Enoch did not share his wife's perfect teeth. In 1922, Enoch's younger sister Melcena Grimm wrote, "Now Enoch it is just too ridiculous for you to keep putting off having your teeth attended to... No wonder you feel bad if your teeth are rotting out. Take just five minutes and ask God to show you how foolish it is even from a money standpoint to take such an awful risk. When you are crippled up with rheumatism do not blame God. Now shame on you. You go today to a dentist... Say Enoch, go today even if it takes a whole mule to pay for it." Perhaps he did, but the trouble persisted. In January 1933, a dentist drained a huge abscess in his jaw. By November he was writing to his son again about the dentist.
In 1932 and in 1933, aged 75, Enoch was staying with his son Rex Oral McGinnisin Freeport while Addie remained in Katy.
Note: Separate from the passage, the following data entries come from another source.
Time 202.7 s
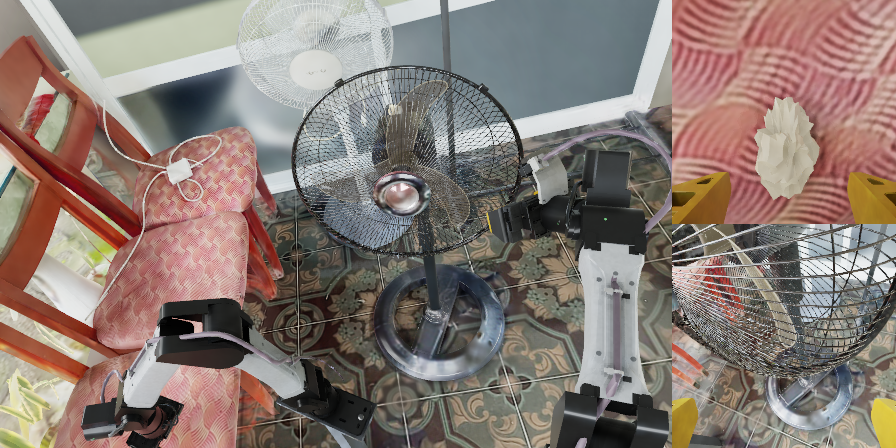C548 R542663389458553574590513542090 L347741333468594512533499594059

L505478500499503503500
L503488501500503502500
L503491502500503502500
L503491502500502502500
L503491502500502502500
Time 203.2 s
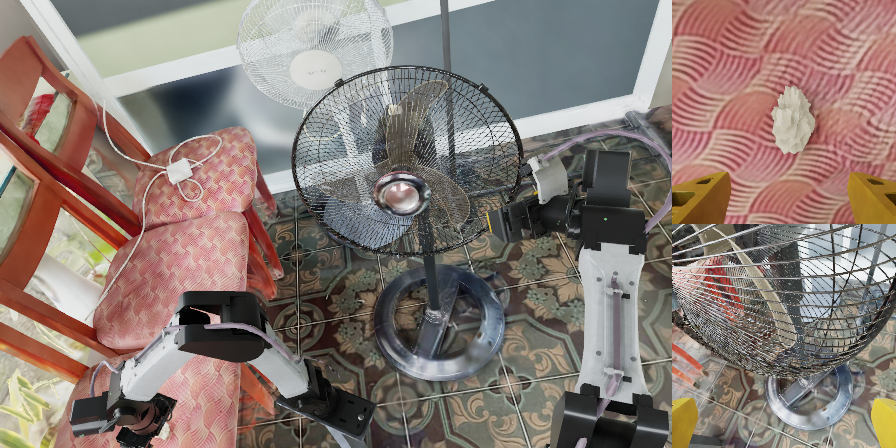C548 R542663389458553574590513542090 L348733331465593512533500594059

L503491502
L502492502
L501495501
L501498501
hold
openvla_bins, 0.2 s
Reported Rex to his mother, "He seems more unreasonable at night... He asked me the other day to take him out in the country to find a place without any children on a farm where he could make a deal to farm." Enoch wrote to Margaret, the widow of his brother Asbury, in 1933, "Cold feet makes me forgetful and suffer much." He died in 1936 in a nursing home in Houston. His children were Rex, Delsie and Kittie. Rex had one natural son, C. David McGinnis. Kittie was childless. Delsie (Lovejoy) had three children, of whom Les King of Houston survives.